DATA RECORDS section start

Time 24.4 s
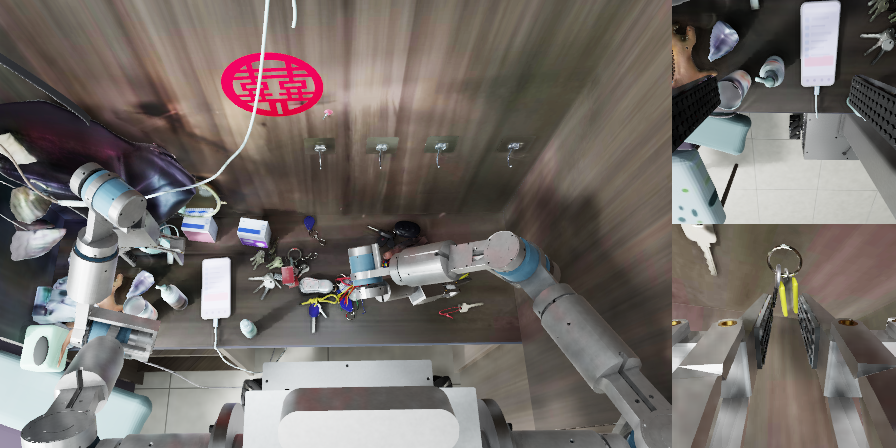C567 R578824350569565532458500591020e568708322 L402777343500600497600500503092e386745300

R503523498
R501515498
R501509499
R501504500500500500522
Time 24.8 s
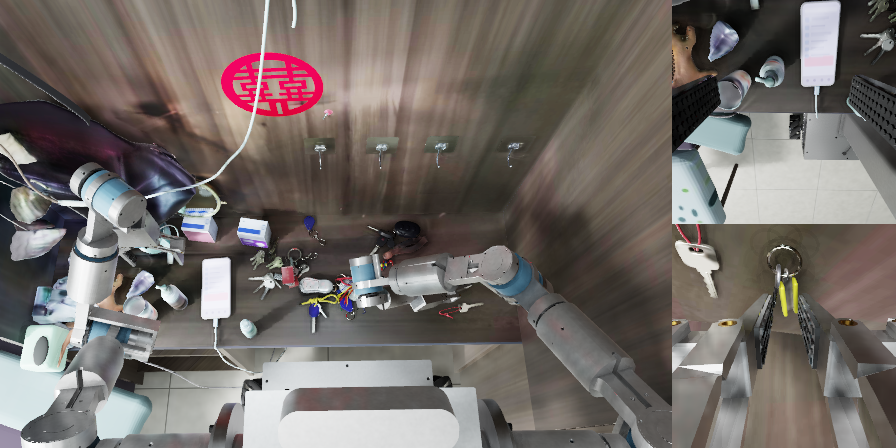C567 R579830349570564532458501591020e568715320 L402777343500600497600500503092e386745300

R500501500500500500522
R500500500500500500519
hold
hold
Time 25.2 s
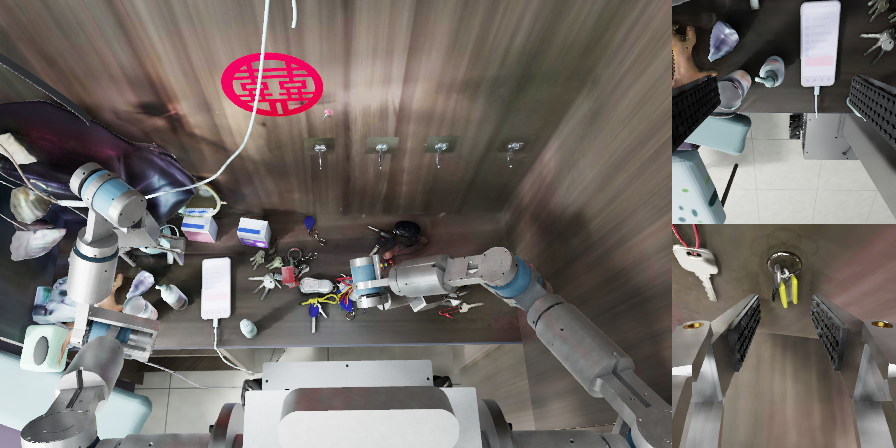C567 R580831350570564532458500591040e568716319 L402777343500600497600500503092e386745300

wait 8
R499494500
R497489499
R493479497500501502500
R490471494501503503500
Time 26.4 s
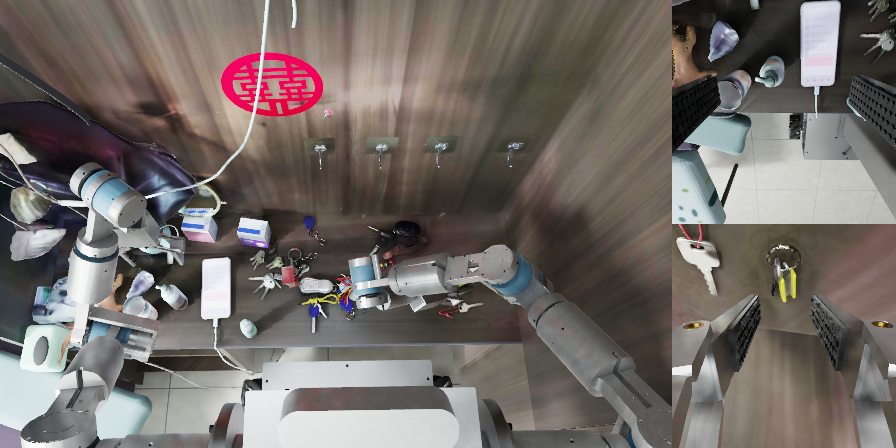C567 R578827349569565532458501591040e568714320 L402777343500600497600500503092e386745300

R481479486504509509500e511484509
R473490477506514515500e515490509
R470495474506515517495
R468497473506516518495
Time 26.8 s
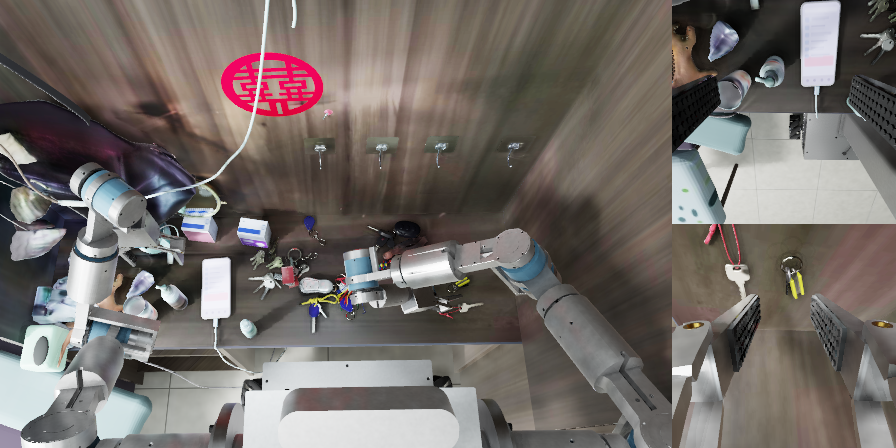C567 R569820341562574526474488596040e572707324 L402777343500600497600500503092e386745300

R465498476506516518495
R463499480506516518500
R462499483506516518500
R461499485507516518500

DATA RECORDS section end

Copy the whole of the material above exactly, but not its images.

Time 24.4 s
C567 R578824350569565532458500591020e568708322 L402777343500600497600500503092e386745300

R503523498
R501515498
R501509499
R501504500500500500522
Time 24.8 s
C567 R579830349570564532458501591020e568715320 L402777343500600497600500503092e386745300

R500501500500500500522
R500500500500500500519
hold
hold
Time 25.2 s
C567 R580831350570564532458500591040e568716319 L402777343500600497600500503092e386745300

wait 8
R499494500
R497489499
R493479497500501502500
R490471494501503503500
Time 26.4 s
C567 R578827349569565532458501591040e568714320 L402777343500600497600500503092e386745300

R481479486504509509500e511484509
R473490477506514515500e515490509
R470495474506515517495
R468497473506516518495
Time 26.8 s
C567 R569820341562574526474488596040e572707324 L402777343500600497600500503092e386745300

R465498476506516518495
R463499480506516518500
R462499483506516518500
R461499485507516518500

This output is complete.